Given I had already been through the procedure of setting up an MySQL 5.0 NDB Cluster on EC2, getting the MySQL 5.1 NDB Cluster installed was a reasonably straight forward task.
I will create a new HOWTO wiki from my screen dumps in the next day or so though the documentation provided by MySQL is very thorough.
Given I want to give a large MySQL 5.1 cluster a whirl, maybe with Cluster replication, as described in this documentation, I built and bundled the following AMIs (Amazon Machine Images)

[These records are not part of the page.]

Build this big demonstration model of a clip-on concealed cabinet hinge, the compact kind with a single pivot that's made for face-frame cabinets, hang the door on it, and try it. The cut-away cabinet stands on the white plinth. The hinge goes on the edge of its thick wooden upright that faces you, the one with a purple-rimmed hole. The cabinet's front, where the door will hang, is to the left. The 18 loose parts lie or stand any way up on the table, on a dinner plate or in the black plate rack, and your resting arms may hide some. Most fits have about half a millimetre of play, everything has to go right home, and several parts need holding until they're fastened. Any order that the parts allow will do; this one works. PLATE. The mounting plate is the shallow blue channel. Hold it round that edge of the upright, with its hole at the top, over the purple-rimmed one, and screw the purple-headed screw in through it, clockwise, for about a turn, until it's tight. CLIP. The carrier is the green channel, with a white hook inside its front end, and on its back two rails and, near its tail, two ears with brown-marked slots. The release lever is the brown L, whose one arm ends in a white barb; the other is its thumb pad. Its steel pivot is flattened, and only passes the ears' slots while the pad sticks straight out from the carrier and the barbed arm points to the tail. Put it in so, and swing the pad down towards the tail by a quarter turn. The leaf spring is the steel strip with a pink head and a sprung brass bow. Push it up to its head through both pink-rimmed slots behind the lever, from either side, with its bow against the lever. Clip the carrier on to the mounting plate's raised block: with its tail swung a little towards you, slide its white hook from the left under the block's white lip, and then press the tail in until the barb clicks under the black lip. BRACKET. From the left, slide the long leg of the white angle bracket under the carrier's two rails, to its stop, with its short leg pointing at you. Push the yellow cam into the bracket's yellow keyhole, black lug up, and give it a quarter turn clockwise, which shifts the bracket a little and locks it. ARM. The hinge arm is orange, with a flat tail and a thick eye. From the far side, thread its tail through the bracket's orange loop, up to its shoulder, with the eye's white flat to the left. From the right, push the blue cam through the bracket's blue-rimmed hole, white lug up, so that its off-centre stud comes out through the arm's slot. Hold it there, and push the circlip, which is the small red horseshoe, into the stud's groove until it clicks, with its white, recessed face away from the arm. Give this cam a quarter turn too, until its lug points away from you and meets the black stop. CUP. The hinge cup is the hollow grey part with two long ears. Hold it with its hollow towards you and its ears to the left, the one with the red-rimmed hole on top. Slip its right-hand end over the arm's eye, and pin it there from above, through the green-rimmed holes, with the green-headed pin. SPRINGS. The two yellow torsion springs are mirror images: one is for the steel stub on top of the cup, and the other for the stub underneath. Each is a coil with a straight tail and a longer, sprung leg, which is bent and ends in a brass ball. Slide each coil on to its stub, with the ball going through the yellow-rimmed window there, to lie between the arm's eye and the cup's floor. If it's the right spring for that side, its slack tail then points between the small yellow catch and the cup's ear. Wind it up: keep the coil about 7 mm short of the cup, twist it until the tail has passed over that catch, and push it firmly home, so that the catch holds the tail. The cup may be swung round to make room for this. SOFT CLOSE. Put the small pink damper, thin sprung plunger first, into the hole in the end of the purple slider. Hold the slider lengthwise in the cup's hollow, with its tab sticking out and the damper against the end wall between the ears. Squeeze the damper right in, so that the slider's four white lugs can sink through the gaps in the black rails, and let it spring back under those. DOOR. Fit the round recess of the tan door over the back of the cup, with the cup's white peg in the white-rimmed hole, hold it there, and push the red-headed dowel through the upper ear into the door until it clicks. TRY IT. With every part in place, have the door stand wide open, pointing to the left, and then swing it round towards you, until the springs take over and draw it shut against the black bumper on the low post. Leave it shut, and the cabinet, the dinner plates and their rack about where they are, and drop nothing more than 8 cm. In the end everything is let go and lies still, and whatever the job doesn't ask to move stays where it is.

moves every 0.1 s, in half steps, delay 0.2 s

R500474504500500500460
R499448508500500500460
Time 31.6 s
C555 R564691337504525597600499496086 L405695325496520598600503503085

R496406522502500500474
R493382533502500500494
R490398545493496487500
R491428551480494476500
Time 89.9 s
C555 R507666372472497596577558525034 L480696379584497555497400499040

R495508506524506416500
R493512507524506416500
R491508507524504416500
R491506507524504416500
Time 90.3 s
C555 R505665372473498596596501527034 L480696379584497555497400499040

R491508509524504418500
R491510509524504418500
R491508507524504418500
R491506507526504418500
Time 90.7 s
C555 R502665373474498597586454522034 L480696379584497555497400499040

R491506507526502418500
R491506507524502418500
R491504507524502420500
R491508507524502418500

- MySQL 5.1 NDB data node – built from the rpms
- MySQL 5.1 NDB Management node – built from rpms
- MySQL 5.1 NDB SQL/API node – built from rpms
- Complete MySQL 5.1 install.
I built number 4 as you can run the whole cluster to test everything off one box or in my case image. You could also run the management node and SQL node on the same box as well.

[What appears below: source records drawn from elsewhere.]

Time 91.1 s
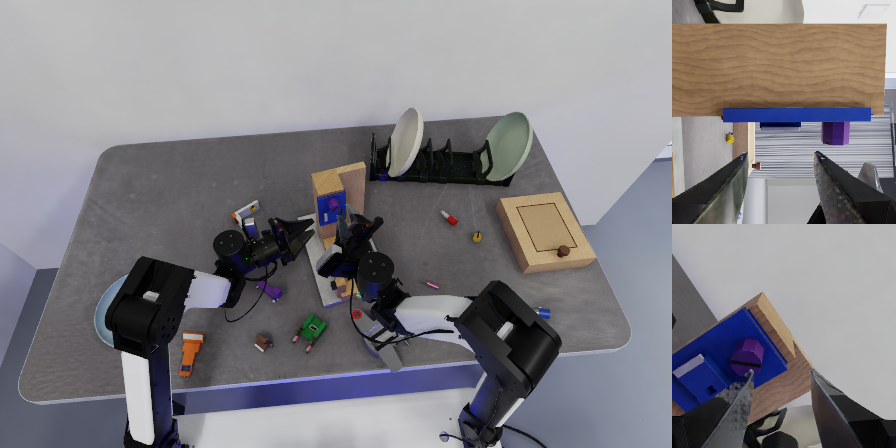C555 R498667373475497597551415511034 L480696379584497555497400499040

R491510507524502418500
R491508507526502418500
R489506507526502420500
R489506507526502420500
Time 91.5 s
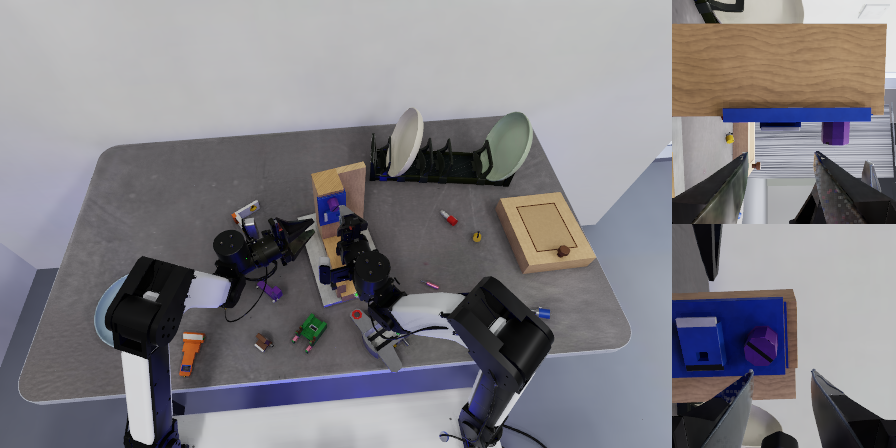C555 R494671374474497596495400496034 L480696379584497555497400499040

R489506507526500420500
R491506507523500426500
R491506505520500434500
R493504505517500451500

The biggest issue I found which is specific to running on EC2 is the hostname, which is allocated via DHCP. I am working on scripts to automate the updating of the /etc/hosts file on each box so that the configure.ini required on the management node and the /etc/my.cnf settings required on the data nodes can point at a name rather than a specific IP address or DNS name.
The work I do here can be replicated to handle the hostname stuff required for Openfiler, Oracle standbys and anything else requiring network connectivity.

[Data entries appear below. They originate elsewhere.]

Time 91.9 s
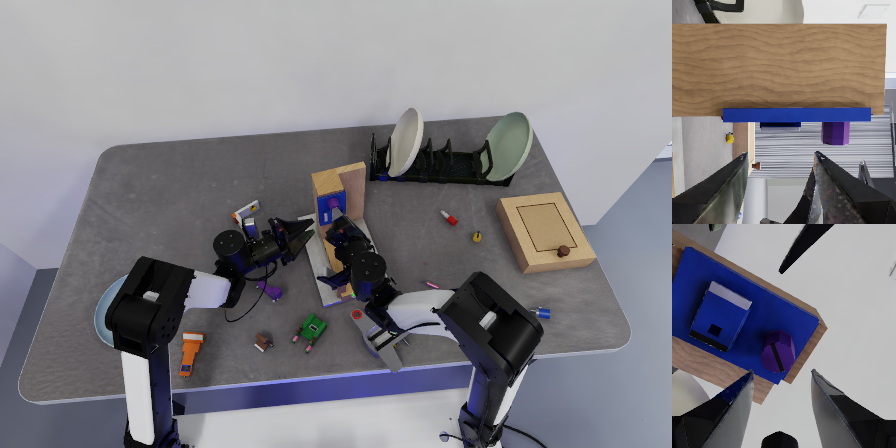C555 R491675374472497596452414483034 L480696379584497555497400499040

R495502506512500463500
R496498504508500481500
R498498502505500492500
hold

For particular interest for users of EC2 is the lack of persistent storage on any specific instance. Plenty of people are looking at various solutions, I guess the interest in using MySQL cluster is that any one data node or two (if you are paranoid) could die so running enough data nodes specifically and also maybe sql nodes with management nodes on the same would provide a solution to this. Backing up to S3 or some form of persistent storage is the fail back if everything goes pear-shaped.
Replicating these virtual images to boxes with persistent storage alleviates some of the pain, however EC2 remains a great area to built your knowledge of various technologies available. Even if some of quirks of running under a virtual machine make things slightly different.
If there is interest I will release a public image of the various types of nodes.